How to Use Google Trends for Your Business (And Why Most People Miss the Point)

What Is Google Trends?

Google Trends is a free tool from Google that shows how often a particular search term has been entered into Google over time, relative to total search volume. You can see whether interest in a topic is growing, declining, or seasonal — and compare multiple terms against each other.

For business owners, it is one of the most underused tools available. It will not tell you exact search volumes, but it tells you something equally valuable: direction and timing.

How to Access Google Trends

Go to trends.google.com. No account required — it is entirely free. Enter any search term and you will immediately see a graph showing interest over time.

How to Read a Google Trends Graph

The vertical axis is not absolute search volume — it is a relative interest score from 0 to 100. A score of 100 means peak popularity for that term in that period. A score of 50 means half as popular as the peak.

This matters: two terms can have very different actual search volumes but show similar-looking graphs. Always cross-reference with a volume tool if you need absolute numbers.

5 Ways Sunshine Coast Businesses Can Use Google Trends

1. Time Your Content and Promotions

Search interest for many services is seasonal. “Air conditioning installation” spikes in October-November. “Tax accountant” peaks in June-July. “Wedding photographer” rises January-March.

By checking Google Trends for your service terms, you can publish blog posts and run promotions 2-4 weeks before the seasonal spike hits — so you are already ranking when demand peaks.

How to check: enter your service term, set location to Australia, select “Past 5 years.” Look for recurring seasonal patterns.

2. Validate a New Service or Product Idea

Before investing time building a new service offering, check if people are actually searching for it — and whether interest is growing or dying. A term with a declining trend over 5 years is harder to rank for and less worth targeting than one with an upward trend.

3. Find Related Topics Your Competitors Are Missing

At the bottom of every Google Trends result page, you will see “Related topics” and “Related queries.” These show what people are searching alongside your main term. Breakout topics (marked with an arrow) are growing fast — they are often underserved by existing content.

These related queries are excellent blog topic ideas. If you are a web designer and “website builder AI” shows up as a breakout query, writing a post on that topic puts you in front of a growing audience.

4. Compare Yourself to Competitors

Type your business name into Google Trends alongside a competitor name. You will not see search volumes, but you will see relative brand awareness over time. If a competitor branded searches are growing faster than yours, it is a signal to invest more in brand-building.

5. Choose Between Two Keywords for Your SEO Strategy

If you are deciding whether to target “web designer sunshine coast” or “website designer sunshine coast”, Google Trends will show you which term has more consistent demand and whether either is growing. Choose the term on an upward trajectory — even if it has slightly lower current volume, a growing trend means better returns on your SEO investment over time.
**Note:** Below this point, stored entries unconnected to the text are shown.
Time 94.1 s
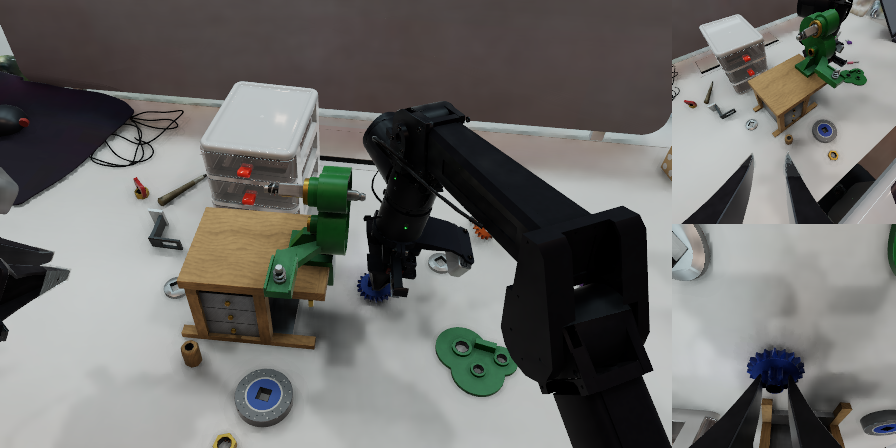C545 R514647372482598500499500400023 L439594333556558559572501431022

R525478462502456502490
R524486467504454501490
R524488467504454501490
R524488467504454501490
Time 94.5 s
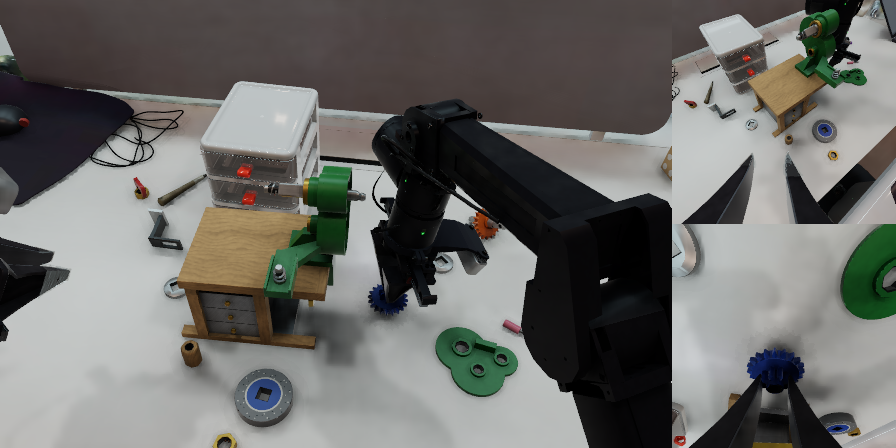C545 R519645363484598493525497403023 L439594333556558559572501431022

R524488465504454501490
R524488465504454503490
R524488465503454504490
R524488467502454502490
Using the Region Filter for Local Businesses

This is where it gets powerful for Sunshine Coast businesses. Change the location from Australia to Queensland, or zoom into specific cities. You can see whether certain terms are more popular in your area than nationally — and find hyperlocal opportunities your competitors elsewhere are not targeting.

How to Use Google Trends Alongside Google Search Console

Combine both tools for the full picture:

  • Google Trends tells you when and whether interest in a topic is growing
  • Google Search Console tells you how your site is performing for that topic right now

If Trends shows interest in a topic spiking but Search Console shows you are not ranking for it yet, that is your content opportunity. Write the post now and you will catch the traffic as it rises.

Limitations of Google Trends

  • No absolute numbers — you cannot see actual monthly search volumes
  • Small-volume terms show unpredictable data (sample size too small)
  • Brand terms are skewed by navigational searches

For actual keyword volumes, use Google Keyword Planner (free with a Google Ads account) or a paid tool like Ahrefs alongside Trends.

Want a Content Strategy Built Around Trending Topics?

At Oop Design, we use Google Trends alongside keyword research tools to build content strategies that catch demand on the way up. If you want a Sunshine Coast SEO strategy built around real data, talk to us.

Frequently Asked Questions

Is Google Trends accurate?

It is accurate for showing relative trends and seasonality. It is not accurate for absolute search volumes — use Google Keyword Planner or a dedicated SEO tool for those. Use Trends for direction, not exact numbers.

Can I use Google Trends to find keywords?

Yes, especially the “Related queries” section. “Breakout” queries — those marked with a rising arrow — are growing fast and often have less competition than established terms.

Does Google Trends show real-time data?

Yes. You can filter for the last hour, the last day, or up to the past 5 years. Real-time data is useful for spotting breaking news topics relevant to your industry.

Is Google Trends free?

Yes, completely free. No account required.

How do I compare two keywords in Google Trends?

After entering your first keyword, click “+ Compare” and type your second keyword. You can compare up to 5 terms simultaneously.